A lot of poor choices have gone into the policy stew that allowed Tyson to amass so much power, from lax antitrust scrutiny to absurd agricultural workplace regulations and more. The New York Times’ Binyamin Appelbaum recently wrote a piece about how the Biden administration should spend some time figuring out how to break up “Big Chicken.”
But the corporation was also undeniably helped along by the insistence of state and local governments on gifting it tax breaks that it poured into undermining competitors and lobbying for new rounds of lax rules.
Overall, Tyson has received more than $250 million in disclosed state and local subsidies, dating back to the late 1980s; it’s received many undisclosed subsidies too, so the total amount is actually much higher than that.
That’s a lot in the aggregate, of course, but individual instances better reveal how Tyson dupes pliant politicians into giving it funds it doesn’t need, which it uses to consolidate its power.
Here, for instance, is a Washington Post report from 1992 about how Tyson received $7.8 million in tax breaks over two years from Arkansas, where Bill Clinton was then governor. One $900,000 grant (plus an undisclosed amount of tax credits) was, according to state officials, the dealbreaker that made Tyson open a new plant in Pine Bluff, Arkansas.
However, according to a Tyson executive, that wasn’t actually the case: “It was based purely on geography … Pine Bluff was in the right place. The tax credits didn’t make any difference.”
“Didn’t make any difference” is obviously the key phrase. As with so many tax incentives, then, a massive company was given taxpayer dollars to do what it was going to do anyway.
But Tyson’s shenanigans certainly didn’t end there. In 2018, it received $674,000 from Iowa for plant upgrades that it freely admitted would create no jobs. The next year, it received tax credits from Center, Texas, for opening a new feed mill, even though its presence in that town was already so large that it employed literally one-third of the population — making it an obvious spot for a new facility, incentives or not. That feed mill is also located in a federal Opportunity Zone, so we all paid a little bit for it.
The pattern is obvious: Take local funds to entrench its economic and political power, making everyone from local politicians to local workers to farmers dependent on Tyson’s benevolence, or lack thereof.
Why does this happen? Well, there are a few forces at work facilitating these deals, beyond too many lawmakers buying into the big myth that corporations need public money to do anything in a particular community.
As I alluded to earlier, a whole lot of bad choices have led to extreme consolidation in the agricultural sector.
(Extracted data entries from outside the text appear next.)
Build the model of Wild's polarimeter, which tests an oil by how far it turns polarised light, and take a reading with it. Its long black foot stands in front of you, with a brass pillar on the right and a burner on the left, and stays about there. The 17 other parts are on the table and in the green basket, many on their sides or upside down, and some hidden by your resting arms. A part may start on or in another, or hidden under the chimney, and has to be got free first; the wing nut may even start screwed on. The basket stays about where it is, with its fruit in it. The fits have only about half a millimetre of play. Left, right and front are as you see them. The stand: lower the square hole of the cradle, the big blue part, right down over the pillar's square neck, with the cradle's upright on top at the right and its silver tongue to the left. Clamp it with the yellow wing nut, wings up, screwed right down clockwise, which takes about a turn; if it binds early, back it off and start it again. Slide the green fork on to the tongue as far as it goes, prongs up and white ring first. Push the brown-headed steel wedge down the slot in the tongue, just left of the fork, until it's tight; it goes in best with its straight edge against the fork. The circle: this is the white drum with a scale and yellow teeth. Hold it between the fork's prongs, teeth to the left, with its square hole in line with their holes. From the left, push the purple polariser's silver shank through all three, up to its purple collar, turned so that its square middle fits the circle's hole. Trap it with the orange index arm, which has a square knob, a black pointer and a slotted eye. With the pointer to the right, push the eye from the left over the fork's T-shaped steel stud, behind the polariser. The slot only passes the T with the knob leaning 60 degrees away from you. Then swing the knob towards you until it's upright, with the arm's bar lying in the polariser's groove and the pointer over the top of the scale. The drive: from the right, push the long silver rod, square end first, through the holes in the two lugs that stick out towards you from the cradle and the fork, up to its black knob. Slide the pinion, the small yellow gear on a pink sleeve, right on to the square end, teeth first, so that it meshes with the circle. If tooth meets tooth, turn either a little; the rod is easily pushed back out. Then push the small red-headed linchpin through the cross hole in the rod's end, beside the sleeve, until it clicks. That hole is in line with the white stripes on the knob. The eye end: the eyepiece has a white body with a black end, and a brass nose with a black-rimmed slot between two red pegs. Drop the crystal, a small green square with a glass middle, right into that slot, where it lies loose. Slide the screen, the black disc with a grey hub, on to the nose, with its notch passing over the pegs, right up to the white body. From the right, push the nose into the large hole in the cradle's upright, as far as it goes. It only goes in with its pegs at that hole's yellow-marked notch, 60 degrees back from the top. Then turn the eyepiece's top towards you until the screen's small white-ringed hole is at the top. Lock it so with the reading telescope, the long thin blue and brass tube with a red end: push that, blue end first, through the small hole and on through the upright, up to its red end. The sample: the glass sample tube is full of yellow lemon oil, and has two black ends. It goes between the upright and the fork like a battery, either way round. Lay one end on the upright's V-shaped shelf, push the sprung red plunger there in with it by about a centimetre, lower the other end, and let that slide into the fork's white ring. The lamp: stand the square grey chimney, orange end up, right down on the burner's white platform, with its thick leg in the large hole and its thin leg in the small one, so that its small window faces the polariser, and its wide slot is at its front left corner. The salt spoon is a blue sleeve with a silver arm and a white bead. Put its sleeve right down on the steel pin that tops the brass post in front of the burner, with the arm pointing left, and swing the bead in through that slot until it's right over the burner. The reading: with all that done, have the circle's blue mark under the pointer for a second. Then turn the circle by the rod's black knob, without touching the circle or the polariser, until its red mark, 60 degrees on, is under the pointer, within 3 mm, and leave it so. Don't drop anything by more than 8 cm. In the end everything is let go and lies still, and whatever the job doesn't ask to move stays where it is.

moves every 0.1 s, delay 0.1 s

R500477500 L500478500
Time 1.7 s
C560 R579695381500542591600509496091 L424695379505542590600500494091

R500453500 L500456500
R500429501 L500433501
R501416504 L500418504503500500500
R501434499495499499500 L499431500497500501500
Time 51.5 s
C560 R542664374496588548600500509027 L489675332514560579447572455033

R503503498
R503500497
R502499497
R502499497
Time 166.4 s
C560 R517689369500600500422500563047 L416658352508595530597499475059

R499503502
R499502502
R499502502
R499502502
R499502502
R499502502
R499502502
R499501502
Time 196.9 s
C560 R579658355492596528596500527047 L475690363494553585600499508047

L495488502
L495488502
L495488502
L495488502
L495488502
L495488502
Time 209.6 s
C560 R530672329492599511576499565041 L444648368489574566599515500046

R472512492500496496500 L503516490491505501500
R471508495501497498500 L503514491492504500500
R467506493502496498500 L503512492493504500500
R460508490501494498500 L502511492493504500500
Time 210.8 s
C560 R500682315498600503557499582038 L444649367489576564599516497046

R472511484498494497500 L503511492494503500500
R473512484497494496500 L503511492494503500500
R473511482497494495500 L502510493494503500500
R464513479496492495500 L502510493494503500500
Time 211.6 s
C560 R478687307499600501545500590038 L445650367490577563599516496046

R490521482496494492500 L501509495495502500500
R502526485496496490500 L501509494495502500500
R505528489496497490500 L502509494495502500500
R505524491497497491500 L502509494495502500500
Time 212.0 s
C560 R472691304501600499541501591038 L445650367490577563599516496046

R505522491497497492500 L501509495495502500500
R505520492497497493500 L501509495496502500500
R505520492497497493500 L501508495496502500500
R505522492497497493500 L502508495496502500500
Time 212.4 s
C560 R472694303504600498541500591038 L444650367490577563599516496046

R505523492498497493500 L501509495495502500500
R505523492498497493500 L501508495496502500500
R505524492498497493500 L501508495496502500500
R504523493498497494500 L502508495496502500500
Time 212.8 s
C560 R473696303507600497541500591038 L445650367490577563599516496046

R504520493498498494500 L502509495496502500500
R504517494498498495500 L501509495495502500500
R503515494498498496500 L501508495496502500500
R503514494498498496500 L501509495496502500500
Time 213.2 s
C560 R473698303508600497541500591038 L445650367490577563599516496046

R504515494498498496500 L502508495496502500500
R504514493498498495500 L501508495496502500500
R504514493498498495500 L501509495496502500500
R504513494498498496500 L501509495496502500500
There are only a few corporations controlling everything — in meat processing, it’s pretty much three: Tyson, JBS, and Smithfield — so lawmakers who want to look like they are doing something to help bolster the food chain inevitably end up doing favors for one of those massive players, even if they mean to help local farm or factory workers.
That same dynamic has allowed processors to form company towns, which gives them significant power to extract subsidies from communities. Much like Boeing, Disney, or many others, when a particular place becomes too dependent on a single employer, that employer can demand concessions and lawmakers pay up out of fear of losing the only economic engine they have.
My former colleagues Zoe Willingham and Olugbenga Ajilore have a good piece on what that looks like in the meat processing industry here, and Tyson is surely no different: Local lawmakers whose greatest fear is Tyson leaving town, even if that threat is negligible to non-existent, cave to its demands. That’s what it looks like happened in the Iowa and Texas examples above.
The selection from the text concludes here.